Клава обмерила глазами черное лицо, шею, мускулистые плечи, грудь Андрея, вздохнула:

— Боюсь, когда ты за Дон уходишь. Всякий раз… Гришка, годок твой с нашего хутора, хочет к вам проситься. — Придвинулась вплотную. Круглое плечо Андрея лоснилось потом, блестело. За ухом, под не тронутой солнцем кожей, билась голубоватая веточка жил. На щеке и верхней губе золотился мягкий пушок. — Соскучился, небось, по своей?

Андрей сложил руки меж коленей, думал о чем-то своем. При последних словах удивленно вскинул брови, не ответил.

— Ждет ведь. Чего таишься?

— А тебе зачем?

— Да так. — Хотела сказать как можно равнодушнее. Не получилось. Не научилась обманывать еще. Большеглазое скуластенькое лицо с рыжиной веснушек обидчиво поскучнело.

— У вас свои парни дома. Да и вообще сейчас женихов хоть пруд пруди.

— Хватает.

Надутый вид Клавы рассмешил Андрея. Наклонился к ней, тронул за руку:

— Эх, Клава, Клава, скорей бы войне конец.

Клава молча посмотрела в широко расставленные золотисто-карие глаза Андрея, туже натянула подол на загорелые сбитые коленки.

— Долго еще простоите здесь?

— Начальство мне не докладывает… А ты все без подружек. Одна.

— Следишь? — недоверчиво вскинула брови, помигала глазами.

— Когда мне следить. Вижу: одна все.

— Каза-а-нцев! — рявкнули со двора. — Где тебя черт носит! Комбат ищет…

Андрей виновато пожал плечами: «Сама, мол, видишь».

Минут через десять Андрей проскакал верхом по улице. У двора придержал коня, крикнул Клаве:

— Похоже, вечером свободен буду. Свезу вот в дивизию и все. — Наклонился с седла, блеснули сахарно-синие подкопки зубов: — Вырвусь. Жди.

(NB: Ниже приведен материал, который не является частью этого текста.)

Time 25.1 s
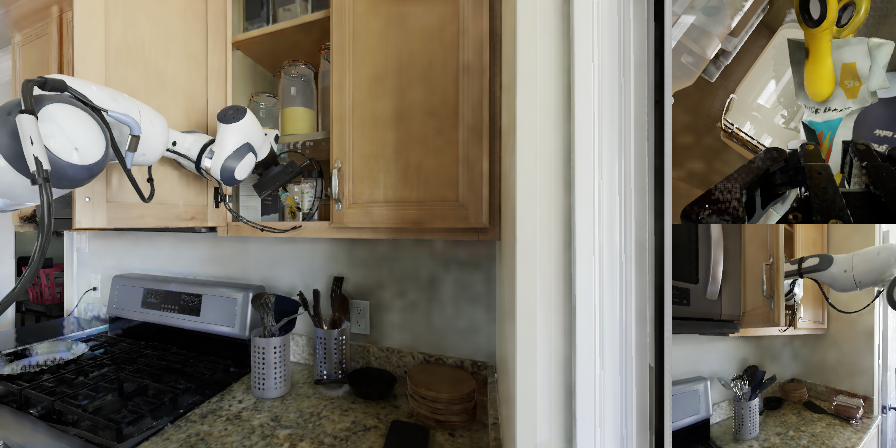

Ночью саперный батальон подняли по тревоге и перебросили километров на тридцать вверх по Дону, в Нижний Мамон. Мучимые неизвестностью, злые от того, что стронули с обжитого места, люди шли молча. По лесу, каким шли, теснились хозяйственные части. Кое-где у землянок не спали, курили, кидали идущим пару вопросов из любопытства. В диких темных зарослях стонали горлицы, сонно возились разбуженные птицы. Горьковато пахло прошлогодним прелым листом и пресной сыростью чакана у небольших озер. С обдонских высот взлетали ракеты. Их свет дрожал в подкрылках дымных бесплодных туч. По лесу, освещенному сверху, разбегались угольные тени деревьев. Когда ракеты гасли, слышнее становился топот множества ног, тяжелое дыхание людей, резкий запах пота.